Here (link) is a talk I gave at EA Global 2019, where I describe how intent alignment fits into the broader landscape of “making AI go well,” and how my work fits into intent alignment. This is particularly helpful if you want to understand what I’m doing, but may also be useful more broadly. I often find myself wishing people were clearer about some of these distinctions.

Here is the main overview slide from the talk:

The highlighted boxes are where I spend most of my time.

Here are the full slides from the talk.

New Comment
1 comment, sorted by Click to highlight new comments since:

Summary for the Alignment Newsletter: Basically just pasting in the image.

Opinion:

Here are a few points about this decomposition that were particularly salient or interesting to me.
First, at the top level, the problem is decomposed into alignment, competence, and coping with the impacts of AI. The "alignment tax" (extra technical cost for safety) is only applied to alignment, and not competence.
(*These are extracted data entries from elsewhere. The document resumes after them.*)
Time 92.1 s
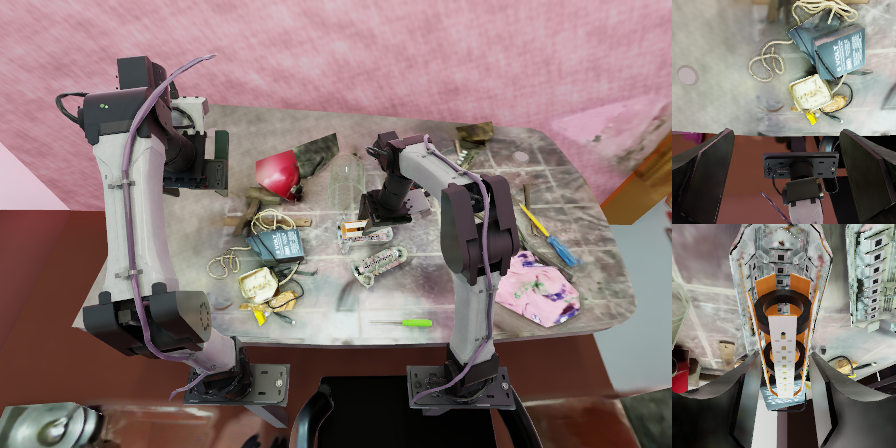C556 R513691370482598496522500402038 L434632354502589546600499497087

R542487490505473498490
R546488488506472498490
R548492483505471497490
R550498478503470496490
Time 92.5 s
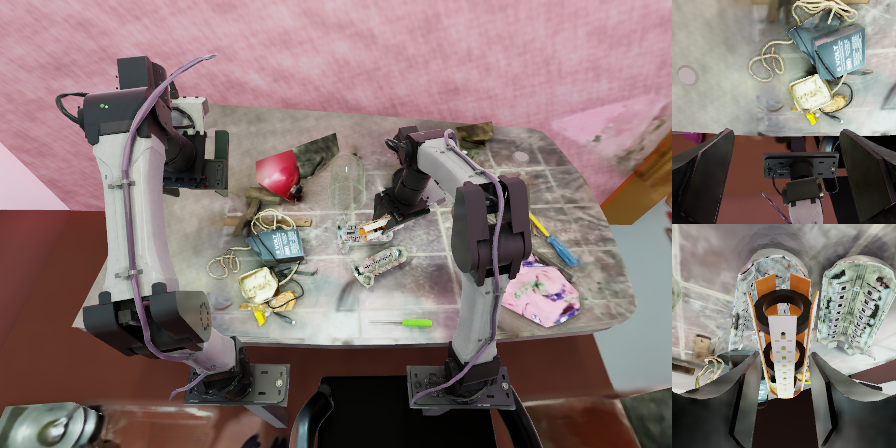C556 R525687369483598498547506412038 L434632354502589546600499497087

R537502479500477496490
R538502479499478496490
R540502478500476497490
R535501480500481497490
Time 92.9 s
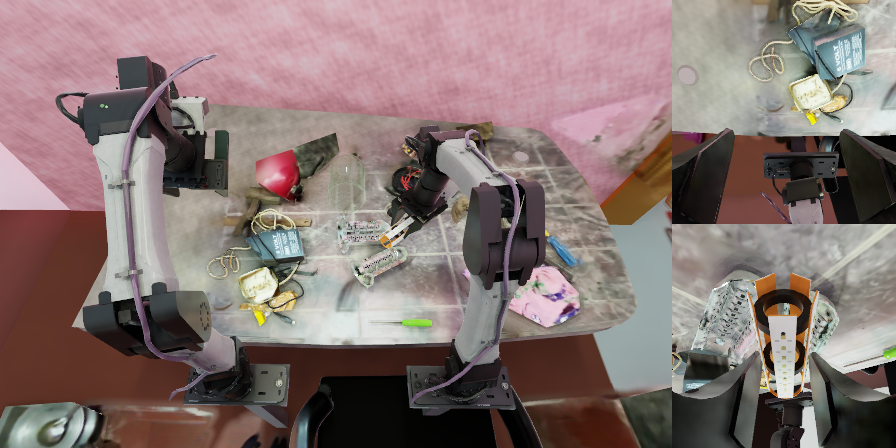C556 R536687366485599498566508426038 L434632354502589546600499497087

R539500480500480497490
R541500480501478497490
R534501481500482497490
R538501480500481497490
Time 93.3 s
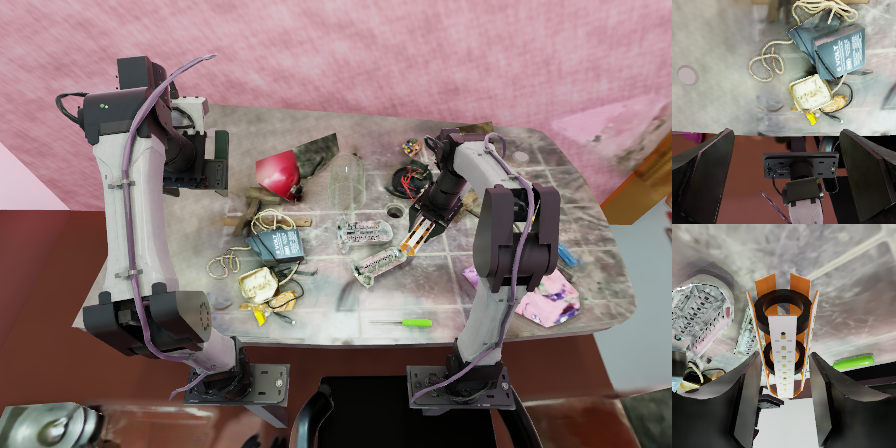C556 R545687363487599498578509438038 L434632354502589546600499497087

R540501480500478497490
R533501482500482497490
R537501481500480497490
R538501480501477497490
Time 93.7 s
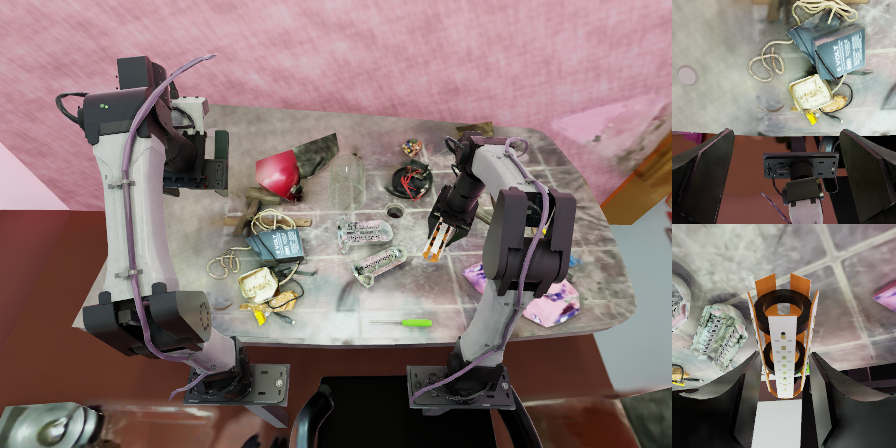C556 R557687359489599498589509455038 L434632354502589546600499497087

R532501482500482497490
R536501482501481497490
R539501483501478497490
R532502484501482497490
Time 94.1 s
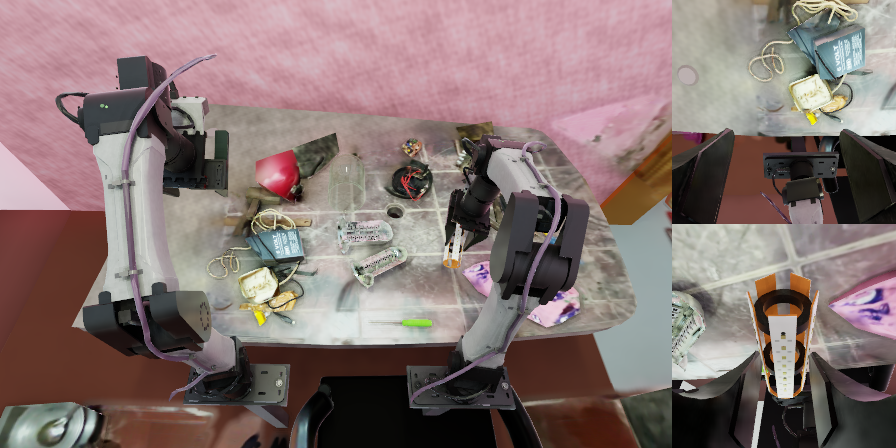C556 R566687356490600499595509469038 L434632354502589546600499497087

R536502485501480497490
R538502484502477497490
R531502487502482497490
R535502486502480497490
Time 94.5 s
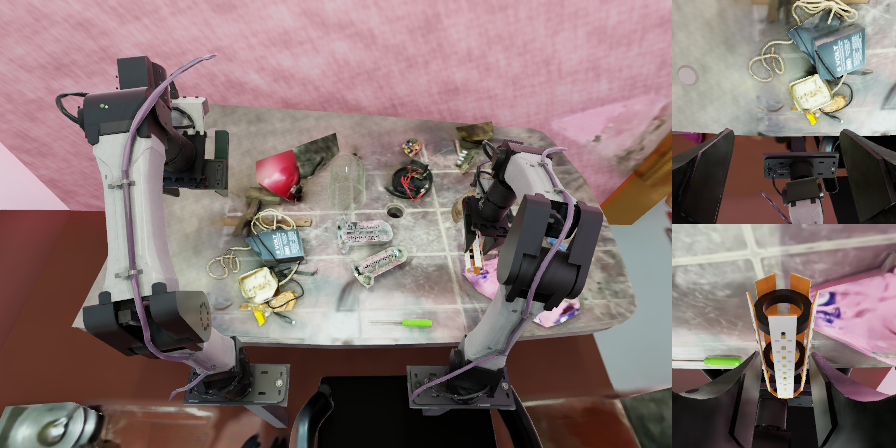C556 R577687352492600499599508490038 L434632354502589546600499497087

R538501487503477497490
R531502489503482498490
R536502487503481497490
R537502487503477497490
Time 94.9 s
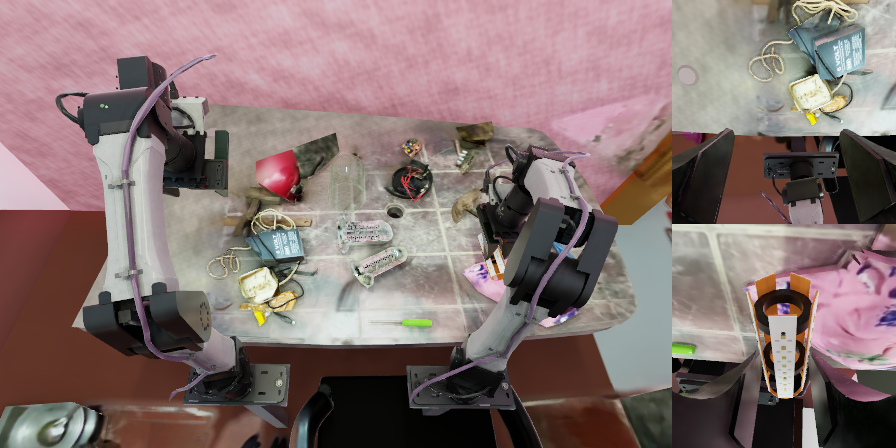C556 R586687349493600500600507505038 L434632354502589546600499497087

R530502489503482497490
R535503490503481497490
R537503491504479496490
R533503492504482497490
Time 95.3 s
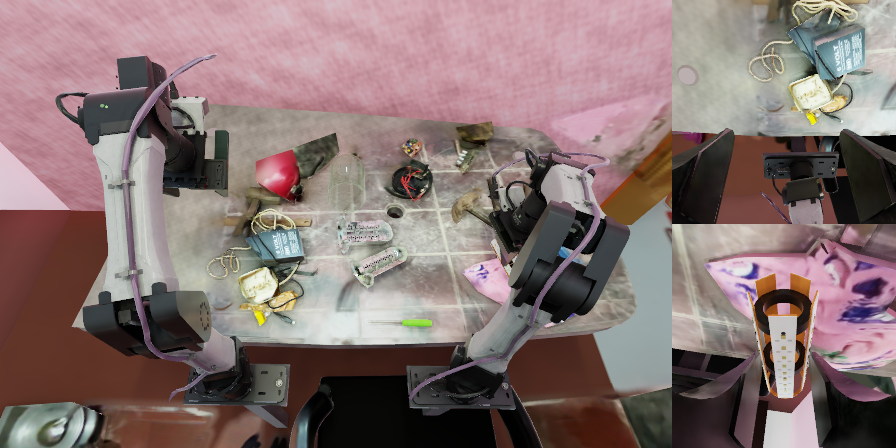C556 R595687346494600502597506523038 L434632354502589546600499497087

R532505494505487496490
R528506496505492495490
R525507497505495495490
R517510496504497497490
While there isn't a tax in the "coping" section, I expect that is simply due to a lack of space; I expect that extra work will be needed for this, though it may not be technical. I broadly agree with this perspective: to me, it seems like the major technical problem which differentially increases long-term safety is to figure out how to get powerful AI systems that are trying to do what we want, i.e. they have the right motivation. Such AI systems will hopefully make sure to check with us before taking unusual irreversible actions, making e.g. robustness and reliability less important. Note that techniques like verification, transparency, and adversarial training may still be needed to ensure that the alignment itself is robust and reliable (see the inner alignment box); the claim is just that robustness and reliability of the AI's capabilities is less important.
Second, strategy and policy work here is divided into two categories: improving our ability to pay technical taxes (extra work that needs to be done to make AI systems better), and improving our ability to handle impacts of AI. Often, generically improving coordination can help with both categories: for example, the publishing concerns around GPT-2 have allowed researchers to develop synthetic text detection (the first category) as well as to coordinate on when not to release models (the second category).
Third, the categorization is relatively agnostic to the details of the AI systems we develop -- these only show up in level 4, where Paul specifies that he is mostly thinking about aligning learning, and not planning and deduction. It's not clear to me to what extent the upper levels of the decomposition make as much sense if considering other types of AI systems: I wouldn't be surprised if I thought the decomposition was not as good for risks from e.g. powerful deductive algorithms, but it would depend on the details of how deductive algorithms become so powerful. I'd be particularly excited to see more work presenting more concrete models of powerful AGI systems, and reasoning about risks in those models, as was done in Risks from Learned Optimization.